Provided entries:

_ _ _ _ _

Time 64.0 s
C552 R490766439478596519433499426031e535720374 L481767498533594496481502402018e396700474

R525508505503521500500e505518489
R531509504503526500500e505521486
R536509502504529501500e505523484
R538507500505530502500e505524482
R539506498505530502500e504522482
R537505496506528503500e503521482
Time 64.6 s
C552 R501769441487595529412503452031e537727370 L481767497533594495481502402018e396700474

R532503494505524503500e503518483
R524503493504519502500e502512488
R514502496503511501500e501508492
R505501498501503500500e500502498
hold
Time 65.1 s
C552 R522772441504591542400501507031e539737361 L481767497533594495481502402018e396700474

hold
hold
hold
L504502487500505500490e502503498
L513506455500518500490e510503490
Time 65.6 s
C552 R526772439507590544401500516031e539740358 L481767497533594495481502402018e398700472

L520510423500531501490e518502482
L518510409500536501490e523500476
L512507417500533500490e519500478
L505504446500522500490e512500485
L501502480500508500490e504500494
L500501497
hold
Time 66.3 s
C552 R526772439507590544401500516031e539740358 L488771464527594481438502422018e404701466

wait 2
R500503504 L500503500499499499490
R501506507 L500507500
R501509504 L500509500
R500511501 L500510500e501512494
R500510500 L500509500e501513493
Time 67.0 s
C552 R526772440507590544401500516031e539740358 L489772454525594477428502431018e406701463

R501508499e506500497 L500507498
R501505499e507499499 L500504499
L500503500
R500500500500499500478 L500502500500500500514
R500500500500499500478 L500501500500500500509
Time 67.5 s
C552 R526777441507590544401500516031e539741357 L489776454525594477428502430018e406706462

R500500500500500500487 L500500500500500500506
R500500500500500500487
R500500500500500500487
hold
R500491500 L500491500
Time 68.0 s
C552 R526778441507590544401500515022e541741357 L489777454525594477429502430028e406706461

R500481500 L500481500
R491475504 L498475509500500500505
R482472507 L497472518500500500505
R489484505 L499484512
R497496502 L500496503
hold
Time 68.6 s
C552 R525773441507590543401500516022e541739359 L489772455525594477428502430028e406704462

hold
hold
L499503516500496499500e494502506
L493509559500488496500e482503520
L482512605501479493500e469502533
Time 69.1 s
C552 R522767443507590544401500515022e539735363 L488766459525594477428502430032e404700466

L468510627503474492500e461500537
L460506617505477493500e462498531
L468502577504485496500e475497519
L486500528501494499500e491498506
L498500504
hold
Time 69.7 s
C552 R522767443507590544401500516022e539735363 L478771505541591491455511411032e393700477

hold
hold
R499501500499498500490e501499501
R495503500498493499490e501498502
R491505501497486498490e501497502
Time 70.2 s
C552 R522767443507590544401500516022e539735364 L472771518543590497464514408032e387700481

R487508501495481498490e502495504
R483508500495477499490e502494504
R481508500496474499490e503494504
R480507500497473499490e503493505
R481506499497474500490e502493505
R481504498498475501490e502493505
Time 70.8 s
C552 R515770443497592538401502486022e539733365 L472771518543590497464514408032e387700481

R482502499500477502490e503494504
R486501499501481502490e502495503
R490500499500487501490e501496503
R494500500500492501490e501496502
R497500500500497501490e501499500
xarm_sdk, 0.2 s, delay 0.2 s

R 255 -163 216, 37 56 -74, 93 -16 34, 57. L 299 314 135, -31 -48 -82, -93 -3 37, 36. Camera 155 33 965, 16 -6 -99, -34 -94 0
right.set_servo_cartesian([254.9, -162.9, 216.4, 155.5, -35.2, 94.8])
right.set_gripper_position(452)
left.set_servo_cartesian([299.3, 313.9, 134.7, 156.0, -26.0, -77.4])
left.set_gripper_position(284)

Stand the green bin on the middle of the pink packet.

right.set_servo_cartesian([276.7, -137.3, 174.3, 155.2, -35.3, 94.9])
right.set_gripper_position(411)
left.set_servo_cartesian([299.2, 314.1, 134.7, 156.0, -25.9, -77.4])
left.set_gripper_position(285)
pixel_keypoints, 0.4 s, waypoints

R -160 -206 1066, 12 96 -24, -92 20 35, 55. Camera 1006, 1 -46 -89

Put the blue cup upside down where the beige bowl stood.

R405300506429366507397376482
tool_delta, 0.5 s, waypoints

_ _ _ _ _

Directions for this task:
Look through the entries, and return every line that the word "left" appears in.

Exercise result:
left.set_servo_cartesian([299.3, 313.9, 134.7, 156.0, -26.0, -77.4])
left.set_gripper_position(284)
left.set_servo_cartesian([299.2, 314.1, 134.7, 156.0, -25.9, -77.4])
left.set_gripper_position(285)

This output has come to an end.